In any case, the idea that a ruling against the administration would create havoc at the state level only emphasizes the weakness of the president’s legal position. Obama’s lawyers claim that Congress always intended for the federal-exchange enrollees to receive subsidies, whereas the opposing attorneys counter that Democratic lawmakers wrote Obamacare in such a way as to give states an incentive to create their own exchanges.

“If Republicans come under a lot of pressure, what that suggests is that the law was designed to create that pressure and there are carrots and sticks in the law to encourage states to set up the exchanges,” Kloster says.

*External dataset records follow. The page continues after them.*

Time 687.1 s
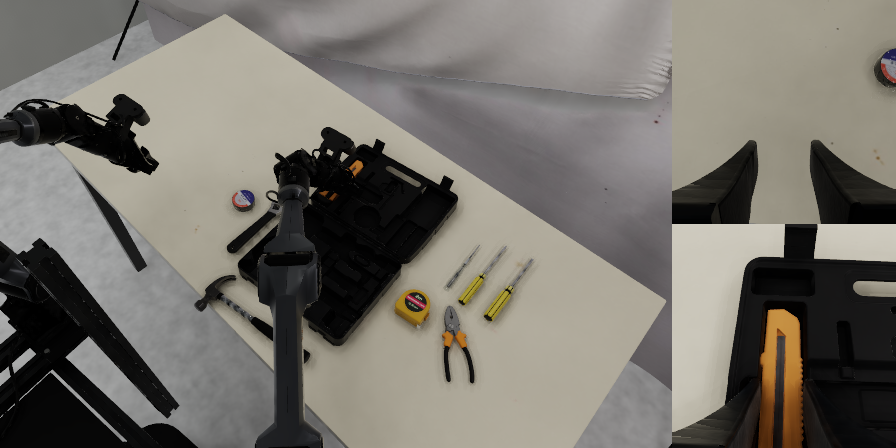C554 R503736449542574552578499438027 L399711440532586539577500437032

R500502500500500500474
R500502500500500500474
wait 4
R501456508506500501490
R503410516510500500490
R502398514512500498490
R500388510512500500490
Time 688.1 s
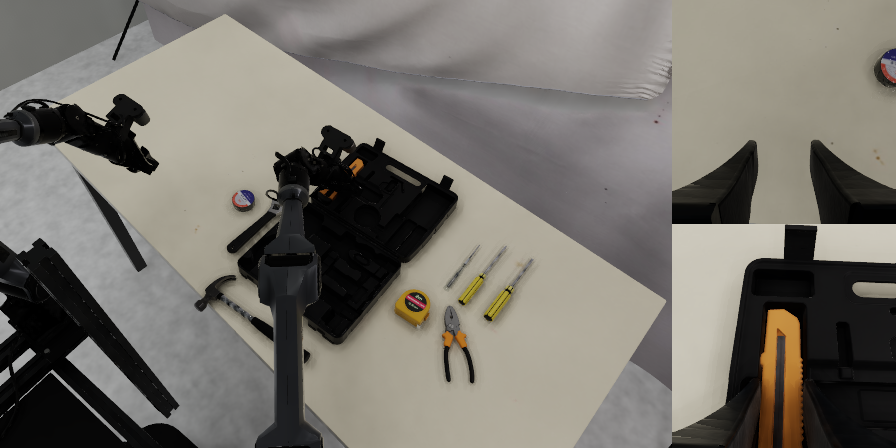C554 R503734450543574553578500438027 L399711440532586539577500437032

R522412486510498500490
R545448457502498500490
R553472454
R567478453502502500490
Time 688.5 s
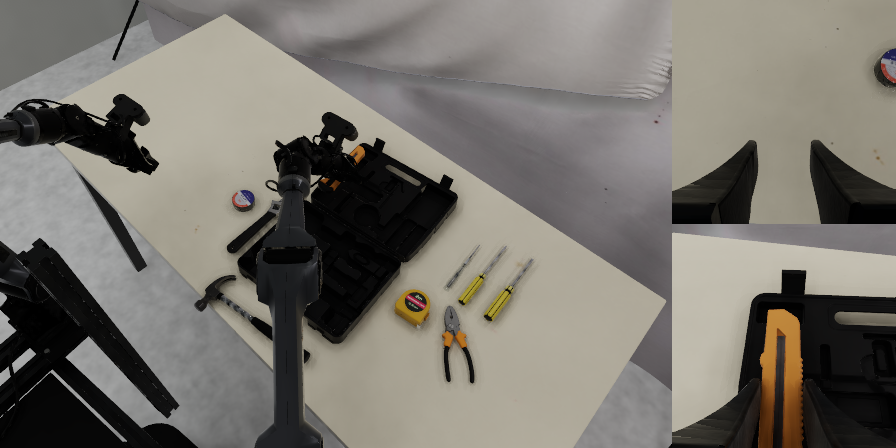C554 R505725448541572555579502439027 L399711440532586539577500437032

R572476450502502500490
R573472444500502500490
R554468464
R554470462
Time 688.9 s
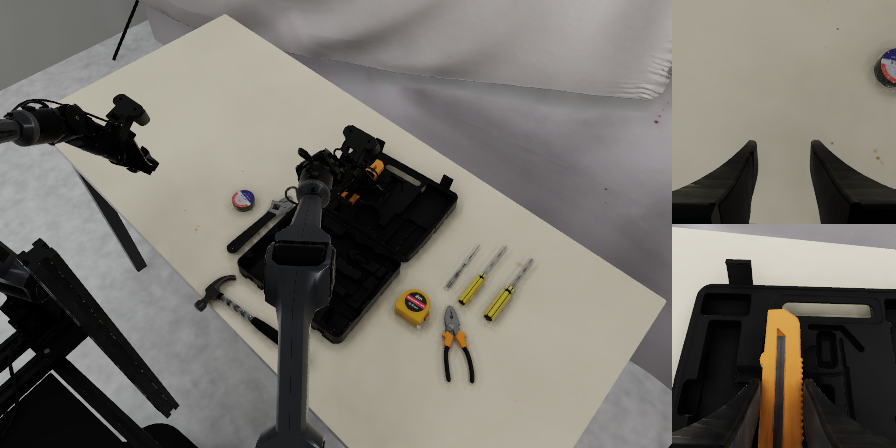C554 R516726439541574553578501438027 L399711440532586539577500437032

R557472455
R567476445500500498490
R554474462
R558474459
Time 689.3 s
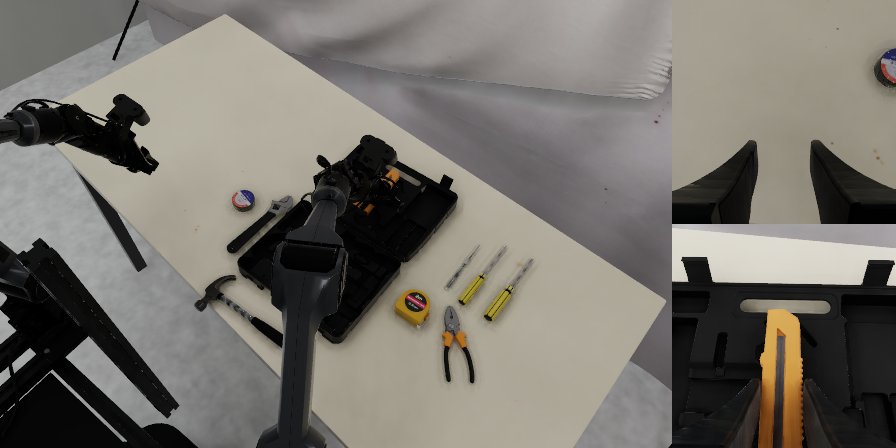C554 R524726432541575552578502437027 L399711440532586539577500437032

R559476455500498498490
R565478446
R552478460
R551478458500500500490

The working group hasn’t made any final decisions, though. “It’s not our responsibility to fix the law that the president signed and [that] was passed on partisan lines,” Barrasso says, without discussing the particular policies the working group might develop. “And if the Supreme Court rules against the administration, as they should based on the way that law was written, we want to use the opportunity that presents to us to come up with solutions to help people, basically, limit and prevent additional damage.”

— Joel Gehrke is a political reporter for National Review Online.